Question processing for factoid search

Searchify was a project to enable quick factoid lookup on mobile advertisements. A full screen ad would have a search box and you could get quick answers without leaving the ad or even the app. Previously I’ve written about building synonyms for automotive in Searchify.

One problem we faced is similar to web search: Will users prefer keyword search (e.g., “price”) or full question search (e.g., “How much is it?”)?

I’ll cover this in three sections: 1) trying to get user data 2) separating questions from keyword search and 3) extracting useful info from full questions.

Will people actually enter questions?

Previously we worked on Swype; we’re intimately familiar with mobile text input. Usually people cut corners and write short messages when possible. If you’re typing then keyword search is easier. But if you’re using speech recognition it’s less clear. It’ll recognize full sentences better and there may be a preference for full questions.

If possible it’s best to look at data. But without a live system there’s no data coming in. So I made a mock image of the system and used Mechanical Turk to solicit example searches. I iterated on this and learned several tips for Mechanical Turk

Mechanical Turk HIT for Toyota Prius Searchify ad

I tried to keep the directions short and tried not to lead users into giving questions vs keywords. I also ran a second version specifically asking for questions rather than searches.

This task was extremely informative. Notes:

  • 10% of responses (101/991) were questions with general directions “What would you search for?”
  • 98% of responses (646/658) were questions when users were specifically asked for questions. “Ask questions about a car ad”
  • Some small percentage didn’t follow the directions regardless of what I did. Things like blank fields, including “Toyota Prius” in the search, etc.

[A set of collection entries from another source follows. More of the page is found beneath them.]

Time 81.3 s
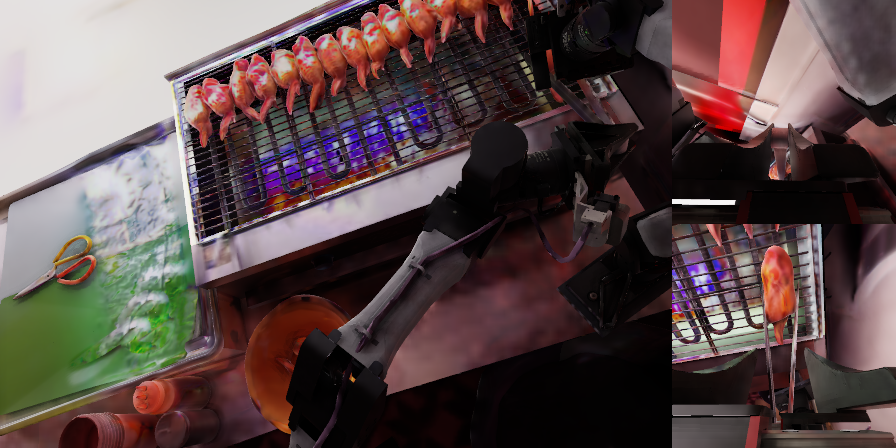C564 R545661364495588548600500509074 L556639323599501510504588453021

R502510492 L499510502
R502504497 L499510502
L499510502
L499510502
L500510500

Unfortunately, this sample is biased towards people typing on a computer. We can’t make definitive conclusions except that probably we should handle both keywords and questions.

Identifying questions

Full questions sometimes work in ElasticSearch because any stopwords are filtered out. But not all of the question words are in standard stopword lists. A word like “how” might be filtered but “much” not.

Keyword searches can be sent directly to ElasticSearch without processing. But any questions need to be preprocessed and the keywords should be sent to ElasticSearch. In other words, we need to first identify questions.

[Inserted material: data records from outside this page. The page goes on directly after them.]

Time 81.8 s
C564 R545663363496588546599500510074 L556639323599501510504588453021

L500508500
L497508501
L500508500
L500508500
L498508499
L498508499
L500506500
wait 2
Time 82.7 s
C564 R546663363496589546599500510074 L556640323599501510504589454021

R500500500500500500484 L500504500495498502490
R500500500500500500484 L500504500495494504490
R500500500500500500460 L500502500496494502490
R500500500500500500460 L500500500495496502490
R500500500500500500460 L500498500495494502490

At first we just looked for a question mark, but people don’t always enter one. Then we expanded to a list of unigrams/bigrams at the start of the search. I couldn’t find evaluation numbers for this, but I remember there were a few unexpected cases like “car safety rating?” or “miles per gallon?”.

We implemented a simple system so that we could spend our time on more important problems. In the context of a prototype this was the right decision. But if we expected to quickly scale to different domains and languages I would’ve set it up as logistic regression or another simple classifier.

Classifying questions

Given a question like “How much is it?” we need to know to look up the price. None of the words in the question clearly indicate this though.

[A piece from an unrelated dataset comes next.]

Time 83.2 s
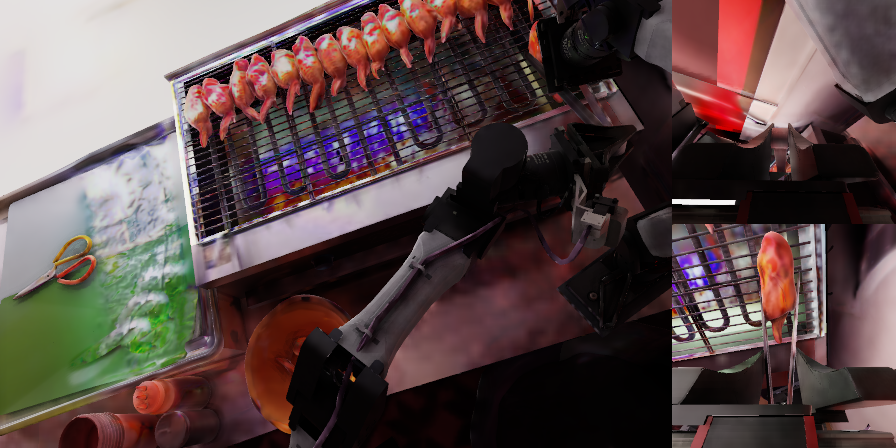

The closest academic work we found was by Li and Roth, who provide their question classification dataset online. The nice thing is that each question has a two-part answer type, like NUMERIC/money or NUMERIC/count. The unfortunate part is that the answer types don’t cleanly align to our data.

Experiments on the Li and Roth data

Several academic publications use this dataset and achieve good accuracy. We unfortunately didn’t have enough time to compete with such strong approaches but it gave us a reasonable upper bound on performance.

We used two very simple approaches to classify questions. In both we lowercased and tokenized the question roughly following Penn Treebank tokenization. We also added a period as the first token to handle start of question.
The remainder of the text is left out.